Monday, June 24, 1996

More on stuttering as "inappropriate control"

Excerpts from a discussion with therapist Barbara Dahm

I certainly agree that "paying attention to ones speech" contributes a lot to the syndrome. As a therapist I would also attack this aspect (as I have for myself). What I react to is the notion, implied at least by some, that this is the "essence" of the problem. I am worried that the pervasiveness of this notion has hampered serious research in stuttering.

"Therapies usually are about finding appropriate ways to pay attention"

Agreed. In the end the only "appropriate" thing to do is not to pay attention, but the best way to get there varies from person to person. What was appropriate for me was to bring the attention from the speech level to that of my overall "state" of being (tension etc.)

"motor processes like skiing, walking, dancing, playing tennis do disintegrate when under conscious control"

I think you are reinforcing my point here. The body typically "knows" how to establish the needed "unconscious" control. We have very sophisticated learning mechanisms that can tell the difference between fluent and non-fluent speech, and everyone has enough periods of fluency for the body to figure out how to do it right. In stuttering, our brain not only hasn't learned how to do it right consistently, it even learns how to make it worse. I cannot believe that after millions of years of evolution we are so maladapted to do that in the face of some initial "mistakes" (akin to falling as a baby) or environmental pressures.. UNLESS there is some fundamental mechanism that is not working right.

"we have to stop trying to look for the one and only cause. A whole system is involved in producing speech"

There are two separate issues here. If you are dealing with therapy you do have to somehow break down the "system" and, in this sense, I agree that looking for "one cause" would not be of immediate use. However, if your purpose is to really do research in stuttering and eventually find a "real" cure, I think "one cause" that might precipitate other concomitant factors is quite a worthwhile pursuit.

"The fact that you don't think about the words most probably contributes to the fact that your blocks are rare"

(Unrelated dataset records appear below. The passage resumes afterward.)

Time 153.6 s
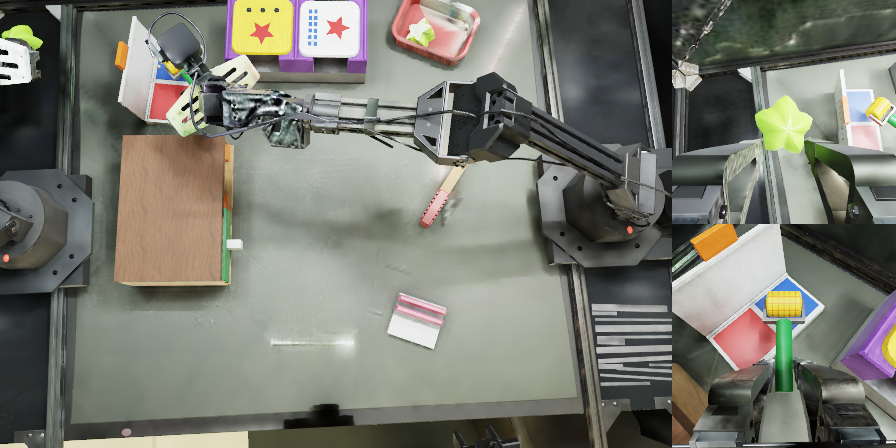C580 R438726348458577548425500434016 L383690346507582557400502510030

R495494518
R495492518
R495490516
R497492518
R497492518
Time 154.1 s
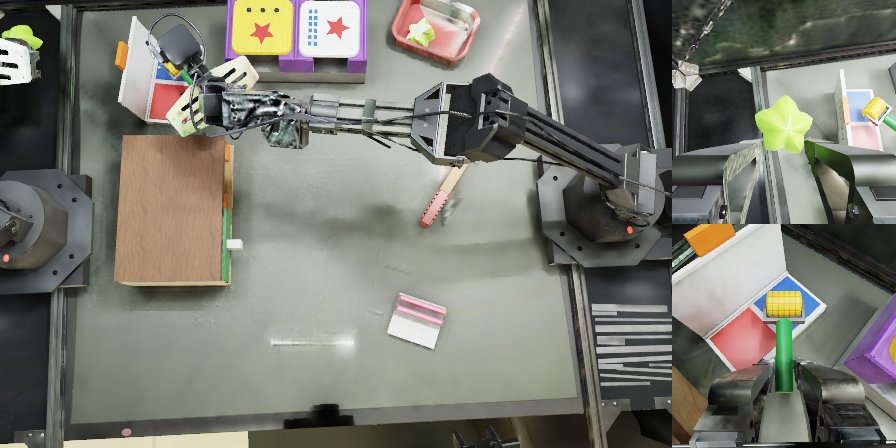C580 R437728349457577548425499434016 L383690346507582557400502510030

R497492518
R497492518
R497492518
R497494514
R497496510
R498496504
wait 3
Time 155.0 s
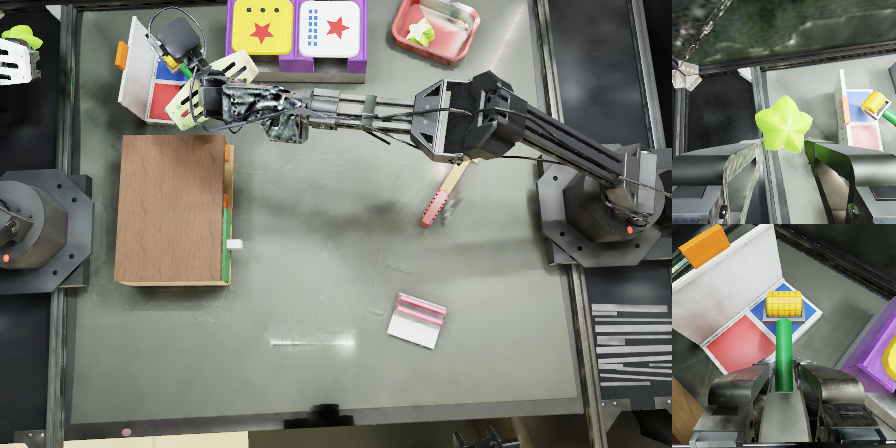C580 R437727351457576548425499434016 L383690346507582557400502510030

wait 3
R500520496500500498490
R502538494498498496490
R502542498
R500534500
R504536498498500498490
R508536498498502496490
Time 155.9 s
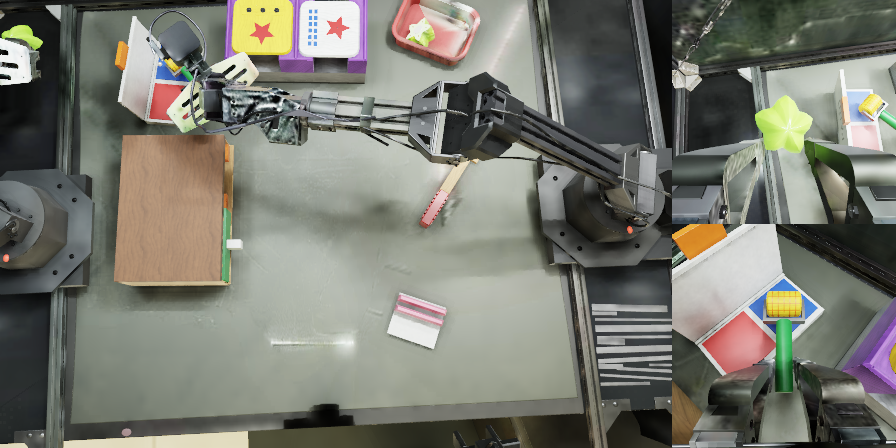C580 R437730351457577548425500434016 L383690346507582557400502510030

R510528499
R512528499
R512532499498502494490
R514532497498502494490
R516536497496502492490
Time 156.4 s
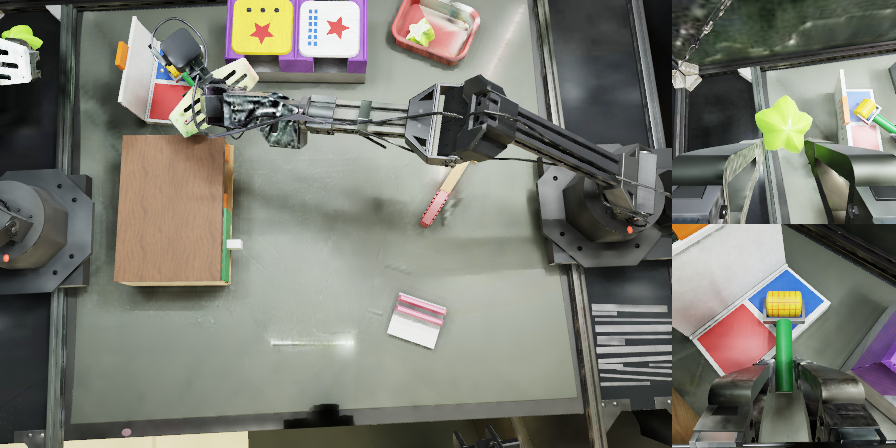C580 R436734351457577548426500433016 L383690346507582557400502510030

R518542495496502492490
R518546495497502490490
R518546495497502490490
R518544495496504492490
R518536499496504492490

Yes, in my less humble moments I also attribute my great strides in fluency to my change in approach to speaking over time. Other times I wonder whether age alone would have done this anyhow and I am just fooling myself (and others...). This is a point I keep coming back to, but I seem to find no "takers". What I am asking in essence is: is there a form of chronic adult stuttering that tapers off in time? The analogy is with childhood stuttering... only it takes 40 years instead (I am now 51).

"Perhaps speaking is difficult at certain stages in (children's) development and this causes them to put more conscious effort into the task."

Perhaps... Yes, you make a good point. I would bet against it, but this could be researched if it hasn't already.

"People who stutter need to produce speech, not push words out. That means that all of the processes have to work correctly including not thinking about words"

... and including whatever neurological mishap set the whole system up in the first place. What I wasn't agreeing with was that thoughts or perception of inherent "difficulty" might cause the problem in the first place.

(about my point on stuttering as a "comunication disorder")
"Yes, the listener does influence PWS's to use more controlled speech processing so they stutter more when communicating with others."

Maybe, but what I was really saying is that the unconscious ways in which the brain gets set to "communicate" , neuron excitation, chemicals whatever... is in fact different from that of the brain "at rest".

"This is just another opinion as well but I came to it by learning from my clients and seeing what allows them to make gains in therapy."

Both your observations and your successes speak for themselves. I hope my musings about causes, and love for discussion, were not interpreted as doubts about your therapeutic approach.